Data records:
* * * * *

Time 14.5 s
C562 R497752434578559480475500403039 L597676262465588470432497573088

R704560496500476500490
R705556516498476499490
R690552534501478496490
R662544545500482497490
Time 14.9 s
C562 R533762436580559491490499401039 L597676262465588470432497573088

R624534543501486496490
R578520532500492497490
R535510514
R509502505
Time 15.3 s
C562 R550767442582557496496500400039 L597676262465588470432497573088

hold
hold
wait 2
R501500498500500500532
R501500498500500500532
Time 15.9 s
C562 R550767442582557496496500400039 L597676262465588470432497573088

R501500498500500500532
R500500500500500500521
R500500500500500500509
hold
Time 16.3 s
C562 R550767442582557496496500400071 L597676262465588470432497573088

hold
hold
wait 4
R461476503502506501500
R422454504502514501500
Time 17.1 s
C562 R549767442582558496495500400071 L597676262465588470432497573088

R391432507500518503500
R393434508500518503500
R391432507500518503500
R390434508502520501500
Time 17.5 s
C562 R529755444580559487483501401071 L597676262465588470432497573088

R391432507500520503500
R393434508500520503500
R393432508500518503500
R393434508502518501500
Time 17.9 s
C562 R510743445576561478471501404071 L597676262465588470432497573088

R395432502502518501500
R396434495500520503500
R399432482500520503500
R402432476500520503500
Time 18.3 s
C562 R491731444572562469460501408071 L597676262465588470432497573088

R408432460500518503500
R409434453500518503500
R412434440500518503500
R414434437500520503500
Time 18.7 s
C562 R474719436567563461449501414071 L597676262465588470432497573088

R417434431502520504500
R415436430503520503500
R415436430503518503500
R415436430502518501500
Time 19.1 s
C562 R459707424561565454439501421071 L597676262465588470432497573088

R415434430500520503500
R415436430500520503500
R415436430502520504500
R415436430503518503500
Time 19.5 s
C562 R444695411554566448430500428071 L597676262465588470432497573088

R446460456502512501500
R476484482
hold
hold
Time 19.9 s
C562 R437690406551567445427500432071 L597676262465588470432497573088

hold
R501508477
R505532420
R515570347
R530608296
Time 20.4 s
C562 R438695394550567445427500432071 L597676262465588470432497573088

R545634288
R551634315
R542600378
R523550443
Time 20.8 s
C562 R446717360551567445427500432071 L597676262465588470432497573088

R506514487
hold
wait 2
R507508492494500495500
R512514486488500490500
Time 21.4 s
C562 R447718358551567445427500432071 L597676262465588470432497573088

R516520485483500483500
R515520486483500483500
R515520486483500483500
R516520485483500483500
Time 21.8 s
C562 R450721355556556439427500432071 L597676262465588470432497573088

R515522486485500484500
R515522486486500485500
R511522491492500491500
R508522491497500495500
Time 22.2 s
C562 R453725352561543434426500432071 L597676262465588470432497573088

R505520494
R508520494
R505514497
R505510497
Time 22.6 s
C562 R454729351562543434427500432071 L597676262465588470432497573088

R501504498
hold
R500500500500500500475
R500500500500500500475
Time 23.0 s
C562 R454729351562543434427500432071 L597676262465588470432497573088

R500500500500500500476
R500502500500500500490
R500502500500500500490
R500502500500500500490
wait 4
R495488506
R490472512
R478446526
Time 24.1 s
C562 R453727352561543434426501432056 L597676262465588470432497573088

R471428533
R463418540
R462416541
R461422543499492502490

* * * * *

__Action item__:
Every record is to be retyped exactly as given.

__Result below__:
Time 14.5 s
C562 R497752434578559480475500403039 L597676262465588470432497573088

R704560496500476500490
R705556516498476499490
R690552534501478496490
R662544545500482497490
Time 14.9 s
C562 R533762436580559491490499401039 L597676262465588470432497573088

R624534543501486496490
R578520532500492497490
R535510514
R509502505
Time 15.3 s
C562 R550767442582557496496500400039 L597676262465588470432497573088

hold
hold
wait 2
R501500498500500500532
R501500498500500500532
Time 15.9 s
C562 R550767442582557496496500400039 L597676262465588470432497573088

R501500498500500500532
R500500500500500500521
R500500500500500500509
hold
Time 16.3 s
C562 R550767442582557496496500400071 L597676262465588470432497573088

hold
hold
wait 4
R461476503502506501500
R422454504502514501500
Time 17.1 s
C562 R549767442582558496495500400071 L597676262465588470432497573088

R391432507500518503500
R393434508500518503500
R391432507500518503500
R390434508502520501500
Time 17.5 s
C562 R529755444580559487483501401071 L597676262465588470432497573088

R391432507500520503500
R393434508500520503500
R393432508500518503500
R393434508502518501500
Time 17.9 s
C562 R510743445576561478471501404071 L597676262465588470432497573088

R395432502502518501500
R396434495500520503500
R399432482500520503500
R402432476500520503500
Time 18.3 s
C562 R491731444572562469460501408071 L597676262465588470432497573088

R408432460500518503500
R409434453500518503500
R412434440500518503500
R414434437500520503500
Time 18.7 s
C562 R474719436567563461449501414071 L597676262465588470432497573088

R417434431502520504500
R415436430503520503500
R415436430503518503500
R415436430502518501500
Time 19.1 s
C562 R459707424561565454439501421071 L597676262465588470432497573088

R415434430500520503500
R415436430500520503500
R415436430502520504500
R415436430503518503500
Time 19.5 s
C562 R444695411554566448430500428071 L597676262465588470432497573088

R446460456502512501500
R476484482
hold
hold
Time 19.9 s
C562 R437690406551567445427500432071 L597676262465588470432497573088

hold
R501508477
R505532420
R515570347
R530608296
Time 20.4 s
C562 R438695394550567445427500432071 L597676262465588470432497573088

R545634288
R551634315
R542600378
R523550443
Time 20.8 s
C562 R446717360551567445427500432071 L597676262465588470432497573088

R506514487
hold
wait 2
R507508492494500495500
R512514486488500490500
Time 21.4 s
C562 R447718358551567445427500432071 L597676262465588470432497573088

R516520485483500483500
R515520486483500483500
R515520486483500483500
R516520485483500483500
Time 21.8 s
C562 R450721355556556439427500432071 L597676262465588470432497573088

R515522486485500484500
R515522486486500485500
R511522491492500491500
R508522491497500495500
Time 22.2 s
C562 R453725352561543434426500432071 L597676262465588470432497573088

R505520494
R508520494
R505514497
R505510497
Time 22.6 s
C562 R454729351562543434427500432071 L597676262465588470432497573088

R501504498
hold
R500500500500500500475
R500500500500500500475
Time 23.0 s
C562 R454729351562543434427500432071 L597676262465588470432497573088

R500500500500500500476
R500502500500500500490
R500502500500500500490
R500502500500500500490
wait 4
R495488506
R490472512
R478446526
Time 24.1 s
C562 R453727352561543434426501432056 L597676262465588470432497573088

R471428533
R463418540
R462416541
R461422543499492502490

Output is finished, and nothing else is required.